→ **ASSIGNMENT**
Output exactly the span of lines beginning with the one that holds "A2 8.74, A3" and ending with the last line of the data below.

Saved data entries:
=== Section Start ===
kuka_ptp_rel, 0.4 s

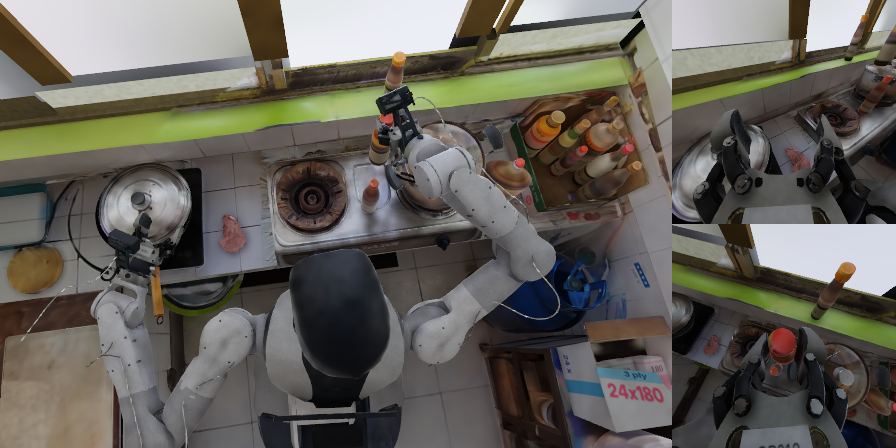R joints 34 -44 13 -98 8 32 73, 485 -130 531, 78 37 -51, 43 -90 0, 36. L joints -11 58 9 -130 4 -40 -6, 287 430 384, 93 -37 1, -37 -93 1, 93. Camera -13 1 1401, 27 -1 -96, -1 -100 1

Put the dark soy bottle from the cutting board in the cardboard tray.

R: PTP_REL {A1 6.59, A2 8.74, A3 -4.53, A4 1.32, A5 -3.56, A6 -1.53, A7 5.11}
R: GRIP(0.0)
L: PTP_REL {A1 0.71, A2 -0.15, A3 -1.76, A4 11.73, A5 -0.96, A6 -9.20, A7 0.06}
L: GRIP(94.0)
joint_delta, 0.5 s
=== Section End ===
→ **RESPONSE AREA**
R: PTP_REL {A1 6.59, A2 8.74, A3 -4.53, A4 1.32, A5 -3.56, A6 -1.53, A7 5.11}
R: GRIP(0.0)
L: PTP_REL {A1 0.71, A2 -0.15, A3 -1.76, A4 11.73, A5 -0.96, A6 -9.20, A7 0.06}
L: GRIP(94.0)
joint_delta, 0.5 s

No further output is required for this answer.